Car dans un article sur lequel je suis tombée, on racontait que des fans s’adonnaient à des jeux s’apparentant au concept de Squid Game dans le métro de Montréal.  Dans un autre article sur lequel je suis tombée aussi, on racontait qu’une école primaire de Sherbrooke (mais ça s’est aussi vu en Belgique) avait dû intervenir après avoir découvert que des élèves reproduisaient des scènes de Squid Game…dans la cour de récréation. Et oui ! Une émission classée 18 ans et plus pour sa violence… et à laquelle de jeunes enfants ont visiblement eu accès.  

Si mon premier réflexe de mère a été d’être déconcertée, à me demander comment des parents pouvaient bien laisser leurs jeunes avoir accès à ce type de contenu, j’ai aussi pris conscience d’une chose. Soit que même si c’est facile de dire à notre ado que non, ce genre de contenu n’entrera pas chez-nous, la vérité c’est que les jeunes y ont accès quand même, quoi qu’on en pense et quoi qu’on fasse. Et qu’à la limite, il la regarderont même en cachette, sans oser nous parler de leurs malaises. 
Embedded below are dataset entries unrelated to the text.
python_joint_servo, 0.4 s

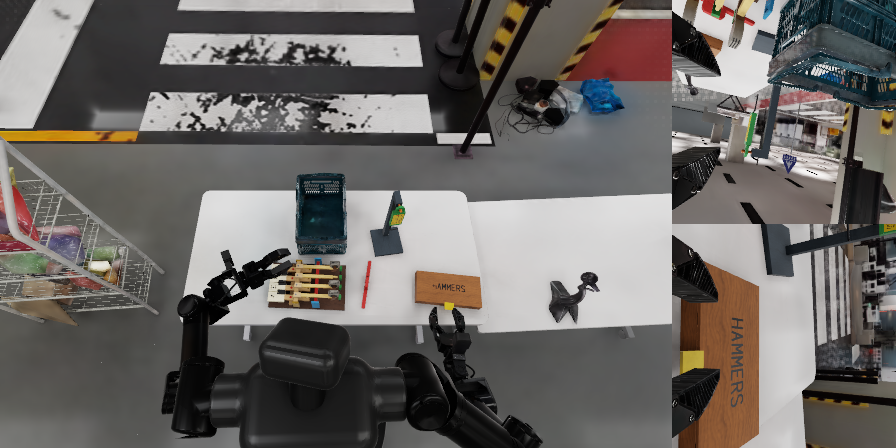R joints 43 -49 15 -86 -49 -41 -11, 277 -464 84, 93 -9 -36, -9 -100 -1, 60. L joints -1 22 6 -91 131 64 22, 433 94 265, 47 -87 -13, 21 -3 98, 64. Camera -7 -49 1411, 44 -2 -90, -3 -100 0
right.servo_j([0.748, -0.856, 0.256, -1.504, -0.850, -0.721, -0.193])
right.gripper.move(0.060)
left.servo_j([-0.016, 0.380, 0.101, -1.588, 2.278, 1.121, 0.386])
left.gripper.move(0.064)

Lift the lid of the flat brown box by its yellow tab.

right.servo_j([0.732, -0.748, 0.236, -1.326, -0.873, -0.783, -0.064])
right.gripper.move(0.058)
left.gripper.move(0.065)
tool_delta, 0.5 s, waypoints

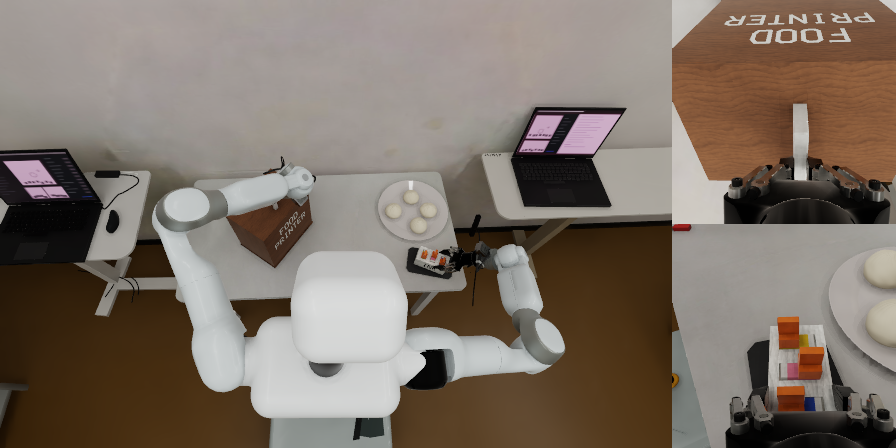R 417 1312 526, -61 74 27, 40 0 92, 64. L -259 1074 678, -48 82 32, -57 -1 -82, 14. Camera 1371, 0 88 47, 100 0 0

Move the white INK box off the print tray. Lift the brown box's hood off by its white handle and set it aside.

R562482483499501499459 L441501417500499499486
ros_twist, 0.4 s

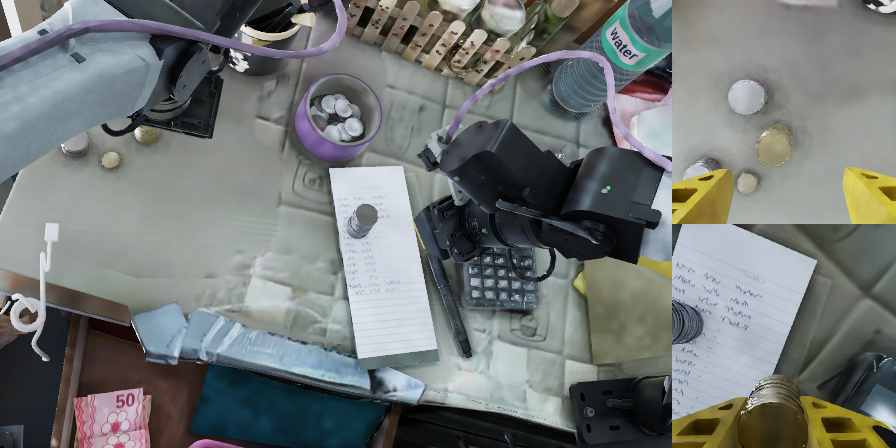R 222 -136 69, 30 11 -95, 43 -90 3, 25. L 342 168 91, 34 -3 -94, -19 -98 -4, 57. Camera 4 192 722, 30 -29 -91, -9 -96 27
Car en discutant avec mon adolescent de quinze ans, j’ai découvert que finalement, l’émission était tellement partout en ce moment qu’il n’était même pas nécessaire d’avoir vu la série pour en connaître les moindres détails. Youtube, mais surtout TikTok, la plateforme chouchou des jeunes regorgeant d’extraits de la série de l’heure…. Au point où il me disait que même sans avoir vu la série, il en connaissait pratiquement déjà tous les détails…  

Car le problème premier, c’est peut-être bien plus celui-là. Une facilité d’accès qui rend pratiquement impossible l’option de l’interdiction littérale. Car même si sur Netflix ce contenu est assorti d’un classement adulte, la vérité c’est que le phénomène s’est exporté massivement sur TikTok où le hashtag #SquidGame aurait généré l’astronomique 30 milliards de visionnements… 
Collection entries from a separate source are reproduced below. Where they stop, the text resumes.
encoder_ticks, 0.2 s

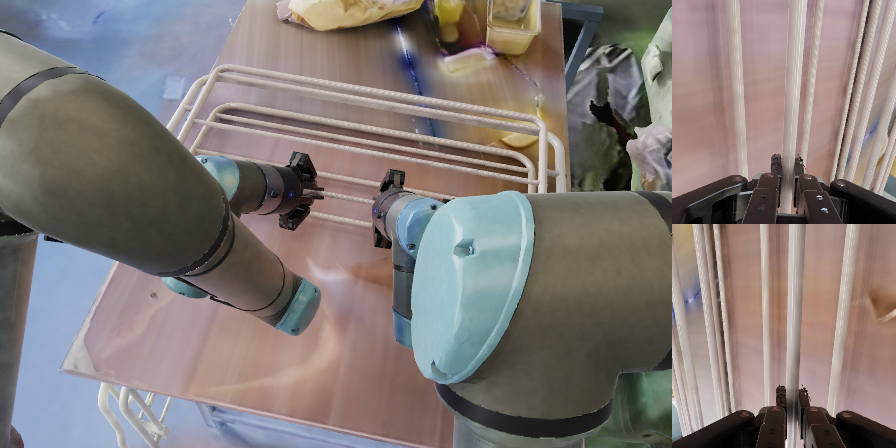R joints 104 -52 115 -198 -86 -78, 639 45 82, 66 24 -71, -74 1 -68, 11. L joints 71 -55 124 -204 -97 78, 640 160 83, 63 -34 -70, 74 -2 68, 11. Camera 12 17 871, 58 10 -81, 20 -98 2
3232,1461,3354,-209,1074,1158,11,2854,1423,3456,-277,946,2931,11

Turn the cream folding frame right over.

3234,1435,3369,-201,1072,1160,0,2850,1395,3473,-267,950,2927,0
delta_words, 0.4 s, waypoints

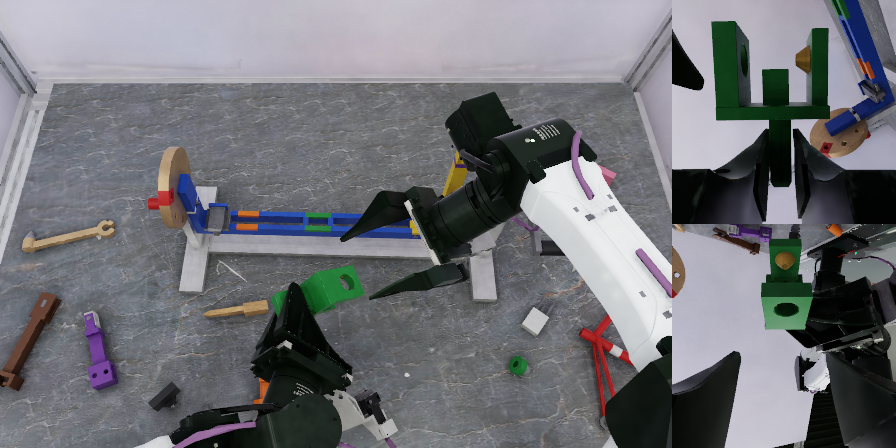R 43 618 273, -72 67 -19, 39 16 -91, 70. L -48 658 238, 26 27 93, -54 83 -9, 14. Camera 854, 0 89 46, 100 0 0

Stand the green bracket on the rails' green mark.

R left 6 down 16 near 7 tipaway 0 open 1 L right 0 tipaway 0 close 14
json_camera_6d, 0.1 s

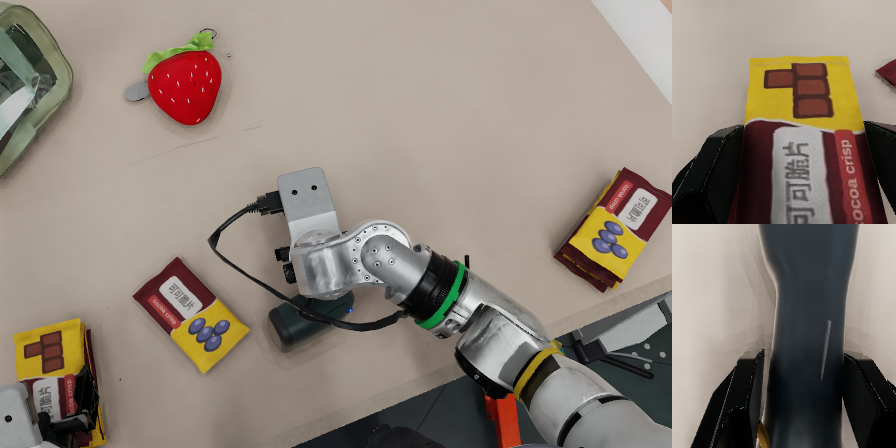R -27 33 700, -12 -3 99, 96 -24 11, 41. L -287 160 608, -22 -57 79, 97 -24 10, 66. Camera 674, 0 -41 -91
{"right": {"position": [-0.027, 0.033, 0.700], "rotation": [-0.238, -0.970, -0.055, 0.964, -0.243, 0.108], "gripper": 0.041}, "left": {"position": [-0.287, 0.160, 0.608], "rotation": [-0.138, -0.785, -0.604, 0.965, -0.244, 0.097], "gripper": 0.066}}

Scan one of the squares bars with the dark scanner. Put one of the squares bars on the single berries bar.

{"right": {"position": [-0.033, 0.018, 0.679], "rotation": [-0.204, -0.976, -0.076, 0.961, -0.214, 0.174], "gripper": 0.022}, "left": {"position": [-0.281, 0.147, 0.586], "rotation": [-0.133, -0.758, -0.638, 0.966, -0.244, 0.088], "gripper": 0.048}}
Alors on fait quoi ? Car en tant que parent, je pense qu’on peut bien sur imaginer contrôler ce que voient nos jeunes. La vérité c’est que ce n’est pas si facile et évident d’y parvenir. Aussi, au final, je me demande si ce genre de contenu ce n’est pas plutôt la meilleure occasion qui soit d’aborder la question de la violence avec nos jeunes, de façon archi concrète au lieu d’une façon plus théorique. Une occasion qui donne en fait tout son sens à cette notion d’éducation aux médias dont on parle tant et qu’on veut tous donner à nos jeunes. Sans toujours savoir par où commencer. 

Pour ma part, en discutant avec l’ado, j’ai réalisé qu’il était super allumé et conscient de la grande violence de ce contenu particulier. Ça nous a permis dans notre cas de discuter plus largement de l’influence de certains contenus sur notre perception de la nature humaine. Mais je pense que ça peut aussi une super occasion d’aborder plus largement plusieurs autres sujets.  
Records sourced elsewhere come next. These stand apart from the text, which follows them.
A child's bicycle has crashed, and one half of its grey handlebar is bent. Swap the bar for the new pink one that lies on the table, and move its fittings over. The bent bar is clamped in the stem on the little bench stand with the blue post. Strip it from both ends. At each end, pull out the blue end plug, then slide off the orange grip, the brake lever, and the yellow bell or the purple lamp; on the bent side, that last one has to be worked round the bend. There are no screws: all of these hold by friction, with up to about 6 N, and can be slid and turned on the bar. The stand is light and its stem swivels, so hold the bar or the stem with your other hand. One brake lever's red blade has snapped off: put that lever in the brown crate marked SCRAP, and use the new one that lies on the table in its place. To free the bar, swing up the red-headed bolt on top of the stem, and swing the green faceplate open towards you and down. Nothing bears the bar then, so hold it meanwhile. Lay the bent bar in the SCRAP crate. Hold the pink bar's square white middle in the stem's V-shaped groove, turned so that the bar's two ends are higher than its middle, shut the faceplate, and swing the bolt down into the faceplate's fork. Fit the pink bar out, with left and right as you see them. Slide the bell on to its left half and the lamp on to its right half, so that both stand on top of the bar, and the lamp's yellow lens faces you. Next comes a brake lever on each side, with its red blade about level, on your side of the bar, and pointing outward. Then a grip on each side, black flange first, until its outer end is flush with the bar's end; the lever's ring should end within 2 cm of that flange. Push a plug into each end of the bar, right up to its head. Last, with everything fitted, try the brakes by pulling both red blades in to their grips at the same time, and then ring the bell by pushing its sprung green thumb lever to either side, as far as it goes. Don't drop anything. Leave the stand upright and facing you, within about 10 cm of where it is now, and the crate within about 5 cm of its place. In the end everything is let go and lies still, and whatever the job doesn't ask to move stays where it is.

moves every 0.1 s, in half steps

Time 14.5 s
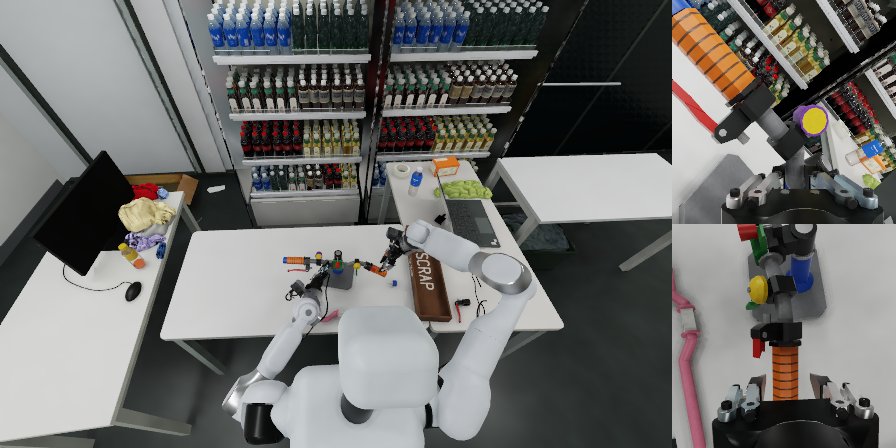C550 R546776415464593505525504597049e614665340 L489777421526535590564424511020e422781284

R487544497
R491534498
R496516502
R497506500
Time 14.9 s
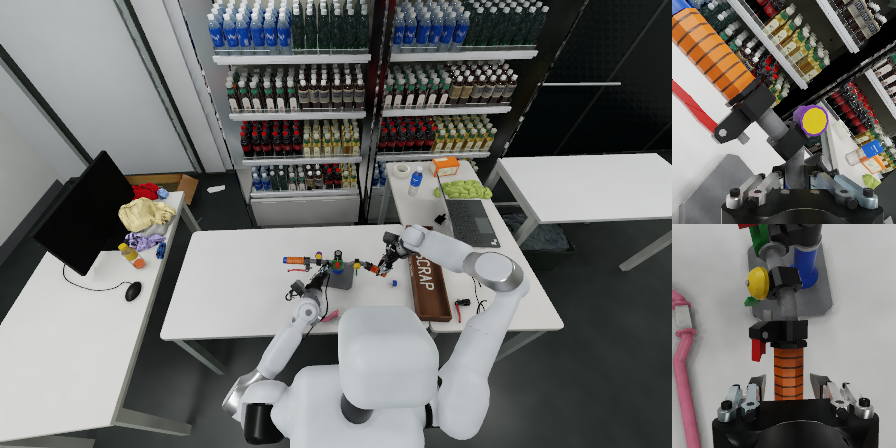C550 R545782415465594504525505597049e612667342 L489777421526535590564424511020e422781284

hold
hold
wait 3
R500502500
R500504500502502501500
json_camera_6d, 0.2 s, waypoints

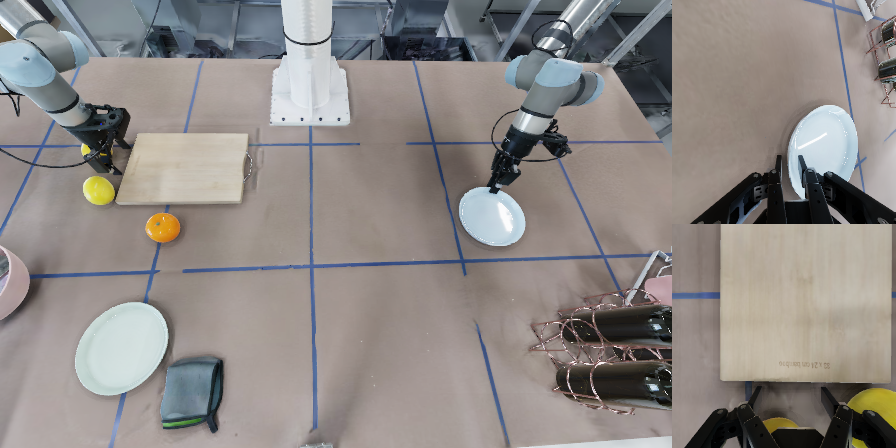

Par exemple? L’effet de certaines dépendances (jeux, drogues, etc.) sur nos comportements. Car c’est parce que les personnages de cette série sont d’abord endettés et mal pris qu’ils imaginent pouvoir se sortir de leurs problèmes en participant à ces jeux, au risque d’y perdre la vie. Ou encore, ces scènes qui présentent des événements liés à de la violence domestique (menaces de violences sexuelles, des femmes qui sont tirées par les cheveux et battues, etc.), une occasion de discuter de relations égalitaires et respectueuses entre conjoints. Mais aussi peut-être, une occasion de discuter de questions plus morales. Est-il éthique de tricher et ou d’escroquer pour gagner? Est-ce que gagner est si important? Et si oui, jusqu’où est-il acceptable d’aller pour gagner? 

Bref! J’ai bien peur qu’on ait pas fini d’entendre parler du phénomène «Squid Game» qui risque de faire couler encore beaucoup d’encre. Aussi bien en parler que de l’éviter. Car on y échappera pas.